O pico e o picareta: Pablo Marçal no resgate após ameaçar a vida de “alunos” em área montanhosa de SP

Trechos de texto do colunista Raul Juste Lores, do portal de notícias UOL:

Pablo Marçal prometeu construir um prédio de mil metros de altura em São Paulo. O maior do mundo, inspirado em Dubai. É competência da prefeitura? Serviria para quê? Como já prometeu criar um Uber público, não surpreende se prometer a criação de uma Cyrela estatal. Ele pode prometer qualquer coisa: seus fãs aguerridos não são versados ​​em atribuições municipais, orçamento ou prioridades.

Apesar da vulgaridade, do desrespeito aos concorrentes, e do boné e dos dedinhos em M, ao estilo Sergio Mallandro, o que ainda surpreende no aparecimento de Marçal é sua nula familiaridade com a cidade.

Onde ele colocaria uma torre de uma milha de altura? Em Alphaville, onde mora, fora da cidade? Onde estariam as estações dos teleféricos, seu novo Fura-fila?
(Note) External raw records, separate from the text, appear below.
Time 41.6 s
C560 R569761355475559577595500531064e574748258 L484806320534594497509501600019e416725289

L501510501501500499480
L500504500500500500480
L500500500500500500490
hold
Nas pensamentos sabatinas e debates, Marçal não disfarça que desconhece o Centro, o parque Dom Pedro, a Água Branca. Se alguém perguntar a ele sobre o Hospital Panamericano, a Casa das Retortas ou a Febem do Pacaembu, o constrangimento continuará. A dois meses da eleição (nisso, é igual a Datena).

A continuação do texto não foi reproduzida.